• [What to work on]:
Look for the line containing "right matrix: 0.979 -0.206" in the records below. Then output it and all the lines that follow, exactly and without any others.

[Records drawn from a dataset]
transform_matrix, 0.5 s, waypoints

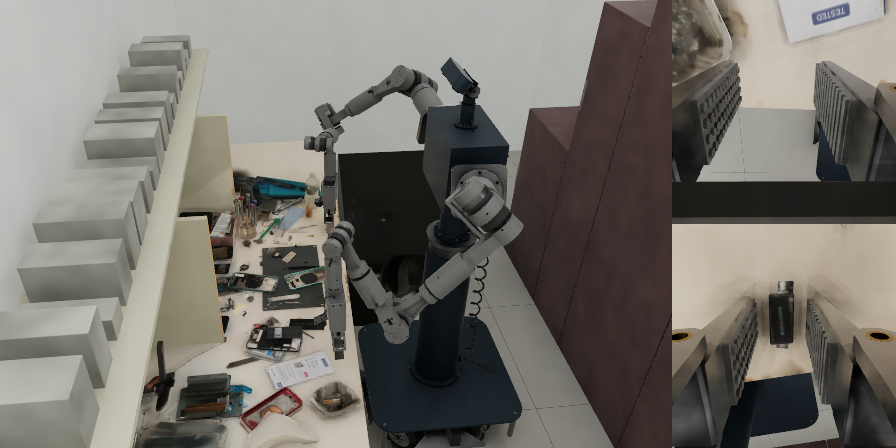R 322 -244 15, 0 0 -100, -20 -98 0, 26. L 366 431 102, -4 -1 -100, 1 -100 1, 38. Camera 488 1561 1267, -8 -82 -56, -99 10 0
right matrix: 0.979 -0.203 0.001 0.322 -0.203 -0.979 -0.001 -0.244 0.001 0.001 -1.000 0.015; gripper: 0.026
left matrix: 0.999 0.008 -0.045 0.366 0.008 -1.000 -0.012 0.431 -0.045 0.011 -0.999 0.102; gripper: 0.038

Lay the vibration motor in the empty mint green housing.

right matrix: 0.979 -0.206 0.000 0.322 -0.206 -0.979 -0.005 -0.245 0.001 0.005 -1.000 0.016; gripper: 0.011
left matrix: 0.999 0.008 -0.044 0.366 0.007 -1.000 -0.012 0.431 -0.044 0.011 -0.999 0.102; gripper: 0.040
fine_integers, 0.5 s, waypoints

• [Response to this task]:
right matrix: 0.979 -0.206 0.000 0.322 -0.206 -0.979 -0.005 -0.245 0.001 0.005 -1.000 0.016; gripper: 0.011
left matrix: 0.999 0.008 -0.044 0.366 0.007 -1.000 -0.012 0.431 -0.044 0.011 -0.999 0.102; gripper: 0.040
fine_integers, 0.5 s, waypoints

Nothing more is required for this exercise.